D’où la question : la mort de Himmler a-t-elle été un suicide ou un assassinat ? Dans le livre que Joseph Bellinger vient de consacrer à ce succès brûlant, que sont les derniers jours de
la vie du Reichsführer-SS, il présente ses conclusions au public. Pour lui, aucun doute : Himmler a été assassiné. Nous lui avons demandé de nous expliciter sa thèse.
Q. : Monsieur Bellinger, dans votre livre intitulé « La mort de Himmler », vous voulez nous apporter la preuve que Himmler ne s’est pas suicidé en 1945, mais a été assassiné. On dit la
même chose de la mort de Rudolf Hess…
JB : A première vue, beaucoup vont considéré qu’interpréter ce dossier de telle façon équivaut à se complaire dans le « conspirationnisme ». Mais, à y regarder de plus près, on peut tout de même
considérer qu’il y a un indice, dans le fait que, dans les deux cas, les coupables présumés de l’assassinat sont britanniques. Il faut dire toutefois que l’assassinat de Himmler a eu lieu plus de
quarante ans avant celui de Hess. On a toujours douter de la version officielle qui expliquait les circonstances de la mort de Himmler, mais aucun chercheur, avant moi, n’avait étudié ces
circonstances des manière systématique. Ensuite, il convient tout de même de rappeler que ni Himmler ni Hess ne furent les seules victimes des Britanniques.
Q . : Que voulez-vous ajouter en disant cela ?

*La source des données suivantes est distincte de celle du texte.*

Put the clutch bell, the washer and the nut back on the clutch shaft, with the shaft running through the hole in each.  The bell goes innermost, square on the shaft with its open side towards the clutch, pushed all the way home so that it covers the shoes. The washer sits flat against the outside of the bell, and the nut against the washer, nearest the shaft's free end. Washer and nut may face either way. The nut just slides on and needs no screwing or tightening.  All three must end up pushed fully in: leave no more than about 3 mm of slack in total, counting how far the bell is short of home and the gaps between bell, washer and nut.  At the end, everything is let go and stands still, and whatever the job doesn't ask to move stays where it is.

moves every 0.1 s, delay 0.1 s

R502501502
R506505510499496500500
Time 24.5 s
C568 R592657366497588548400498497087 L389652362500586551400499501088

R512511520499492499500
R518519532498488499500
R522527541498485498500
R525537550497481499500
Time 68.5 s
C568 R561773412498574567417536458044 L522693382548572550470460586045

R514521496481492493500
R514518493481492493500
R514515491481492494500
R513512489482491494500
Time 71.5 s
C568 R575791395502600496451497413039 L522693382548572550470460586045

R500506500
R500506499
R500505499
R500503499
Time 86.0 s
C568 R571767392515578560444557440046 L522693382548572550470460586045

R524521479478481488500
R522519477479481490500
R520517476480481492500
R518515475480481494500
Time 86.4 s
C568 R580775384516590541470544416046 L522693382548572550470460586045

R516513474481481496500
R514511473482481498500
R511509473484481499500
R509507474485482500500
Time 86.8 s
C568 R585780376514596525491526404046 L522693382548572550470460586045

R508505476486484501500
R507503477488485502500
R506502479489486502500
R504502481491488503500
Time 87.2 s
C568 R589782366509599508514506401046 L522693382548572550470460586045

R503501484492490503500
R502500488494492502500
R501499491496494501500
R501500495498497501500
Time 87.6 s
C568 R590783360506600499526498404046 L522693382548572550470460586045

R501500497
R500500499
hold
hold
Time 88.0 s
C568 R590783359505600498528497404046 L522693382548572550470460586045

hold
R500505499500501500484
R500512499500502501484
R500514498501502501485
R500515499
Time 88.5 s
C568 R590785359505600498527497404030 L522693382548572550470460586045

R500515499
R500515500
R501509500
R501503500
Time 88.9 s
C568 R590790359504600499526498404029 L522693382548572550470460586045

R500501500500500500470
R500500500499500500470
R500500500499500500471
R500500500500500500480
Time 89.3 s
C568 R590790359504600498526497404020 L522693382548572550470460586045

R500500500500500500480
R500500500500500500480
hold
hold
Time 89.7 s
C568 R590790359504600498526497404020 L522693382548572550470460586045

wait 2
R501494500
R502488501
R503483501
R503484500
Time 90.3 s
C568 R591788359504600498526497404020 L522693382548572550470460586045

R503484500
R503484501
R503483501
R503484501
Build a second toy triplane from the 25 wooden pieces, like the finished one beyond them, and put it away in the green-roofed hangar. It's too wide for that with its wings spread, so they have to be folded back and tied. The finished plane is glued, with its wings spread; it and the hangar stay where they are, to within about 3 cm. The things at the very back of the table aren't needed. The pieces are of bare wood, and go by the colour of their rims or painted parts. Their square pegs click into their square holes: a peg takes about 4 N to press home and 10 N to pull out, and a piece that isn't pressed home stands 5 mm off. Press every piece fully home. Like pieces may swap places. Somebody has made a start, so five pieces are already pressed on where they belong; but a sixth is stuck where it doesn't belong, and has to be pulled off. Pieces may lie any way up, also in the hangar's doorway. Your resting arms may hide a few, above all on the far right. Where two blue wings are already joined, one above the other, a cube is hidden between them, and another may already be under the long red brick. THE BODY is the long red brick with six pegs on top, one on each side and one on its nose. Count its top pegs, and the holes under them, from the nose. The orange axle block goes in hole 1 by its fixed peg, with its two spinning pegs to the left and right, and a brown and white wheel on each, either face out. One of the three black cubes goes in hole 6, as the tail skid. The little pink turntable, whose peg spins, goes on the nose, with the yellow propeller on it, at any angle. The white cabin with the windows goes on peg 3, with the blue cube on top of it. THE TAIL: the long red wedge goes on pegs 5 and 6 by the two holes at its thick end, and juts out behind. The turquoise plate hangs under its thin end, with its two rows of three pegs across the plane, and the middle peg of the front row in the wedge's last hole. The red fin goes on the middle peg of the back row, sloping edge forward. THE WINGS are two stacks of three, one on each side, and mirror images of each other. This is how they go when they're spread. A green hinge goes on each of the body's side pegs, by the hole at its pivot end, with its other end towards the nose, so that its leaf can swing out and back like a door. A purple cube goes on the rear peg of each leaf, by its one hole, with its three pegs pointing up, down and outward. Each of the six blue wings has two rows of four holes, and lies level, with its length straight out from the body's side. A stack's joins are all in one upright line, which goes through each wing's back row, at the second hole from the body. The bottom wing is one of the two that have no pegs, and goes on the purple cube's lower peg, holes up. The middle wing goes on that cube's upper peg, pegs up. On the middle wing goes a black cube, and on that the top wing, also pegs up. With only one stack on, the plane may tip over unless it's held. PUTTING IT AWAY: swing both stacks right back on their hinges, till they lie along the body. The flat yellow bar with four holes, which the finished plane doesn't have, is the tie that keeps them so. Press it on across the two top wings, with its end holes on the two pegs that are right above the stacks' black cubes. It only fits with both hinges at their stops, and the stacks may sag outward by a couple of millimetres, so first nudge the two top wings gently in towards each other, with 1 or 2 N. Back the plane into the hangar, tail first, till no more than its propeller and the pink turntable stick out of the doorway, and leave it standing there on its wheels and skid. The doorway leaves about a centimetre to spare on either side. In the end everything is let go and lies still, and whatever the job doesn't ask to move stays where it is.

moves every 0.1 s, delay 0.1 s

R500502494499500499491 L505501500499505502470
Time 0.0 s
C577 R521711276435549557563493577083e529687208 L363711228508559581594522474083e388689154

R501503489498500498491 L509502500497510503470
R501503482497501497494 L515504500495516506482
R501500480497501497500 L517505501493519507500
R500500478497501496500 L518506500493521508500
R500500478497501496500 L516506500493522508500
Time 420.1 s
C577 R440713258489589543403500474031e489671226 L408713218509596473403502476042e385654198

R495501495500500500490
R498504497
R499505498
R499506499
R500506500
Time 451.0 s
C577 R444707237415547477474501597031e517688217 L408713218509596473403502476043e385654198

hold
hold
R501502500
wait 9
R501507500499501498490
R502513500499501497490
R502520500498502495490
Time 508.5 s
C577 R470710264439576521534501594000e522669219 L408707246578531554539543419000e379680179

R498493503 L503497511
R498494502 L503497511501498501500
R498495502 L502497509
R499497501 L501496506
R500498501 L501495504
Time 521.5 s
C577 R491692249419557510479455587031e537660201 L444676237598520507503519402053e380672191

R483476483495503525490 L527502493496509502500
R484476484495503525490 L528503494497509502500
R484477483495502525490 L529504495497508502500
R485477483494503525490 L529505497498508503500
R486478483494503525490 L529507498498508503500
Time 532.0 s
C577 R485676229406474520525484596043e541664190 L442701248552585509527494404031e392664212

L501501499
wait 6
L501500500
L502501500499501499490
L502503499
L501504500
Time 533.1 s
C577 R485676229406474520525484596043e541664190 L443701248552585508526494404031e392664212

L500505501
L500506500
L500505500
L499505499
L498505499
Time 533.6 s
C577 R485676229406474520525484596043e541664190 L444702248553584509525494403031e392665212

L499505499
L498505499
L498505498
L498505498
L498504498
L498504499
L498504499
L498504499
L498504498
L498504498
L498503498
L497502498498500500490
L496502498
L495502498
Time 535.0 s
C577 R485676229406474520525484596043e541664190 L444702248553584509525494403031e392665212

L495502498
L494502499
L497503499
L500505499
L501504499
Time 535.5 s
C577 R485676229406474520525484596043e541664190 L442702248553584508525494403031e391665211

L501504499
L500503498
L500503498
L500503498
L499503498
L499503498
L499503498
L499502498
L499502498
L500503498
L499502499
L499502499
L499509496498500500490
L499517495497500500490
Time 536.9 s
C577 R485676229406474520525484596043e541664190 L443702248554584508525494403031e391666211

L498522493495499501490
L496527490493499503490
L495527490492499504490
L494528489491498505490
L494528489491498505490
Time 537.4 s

JB : On ne connaîtra jamais l’ampleur de » ces assassinats. Un fait est pourtant attesté : parmi les alliés, pendant la guerre, plusieurs approches existaient quant à la façon de traiter l’ennemi
vaincu. Staline voulait liquider rapidement 50.000 officiers, fonctionnaires d’Etat ou cadres du parti, et ne souhaitait faire un procès bref et spectaculaire qu’à un groupe plus ou moins étendu
de fonctionnaires ou de cadres. Ces procès devaient se terminer par la peine de mort. Les Américains envisageaient un procès plus ou moins légal contre ceux qu’ils appelaient les « principaux
criminels de guerre ». Les Britanniques, en revanche, avaient l’intention de liquider un grand nombre d’hommes politiques nationaux socialistes en vue, dès le jour de leur capture ; seuls
quelques-uns d’entre eux devaient subir un procès public. L’histoire nous a prouvé, par exemple, que Göring, tombé entre les mains des Américains, s’est retrouvé vivant devant un tribunal, tandis
que Himmler, tombé entre les mains des Britanniques, est mort. Tout cela s’avère tout de même fort problématique pour des puissances qui prétendaient, par leurs efforts, par le sublime de leurs
idéaux, mettre un terme au régime national-socialiste qu’elles accusaient d’enfreindre toutes les règles du droit.
Q. : Quels autres exemples ou faits historiques existent-ils ?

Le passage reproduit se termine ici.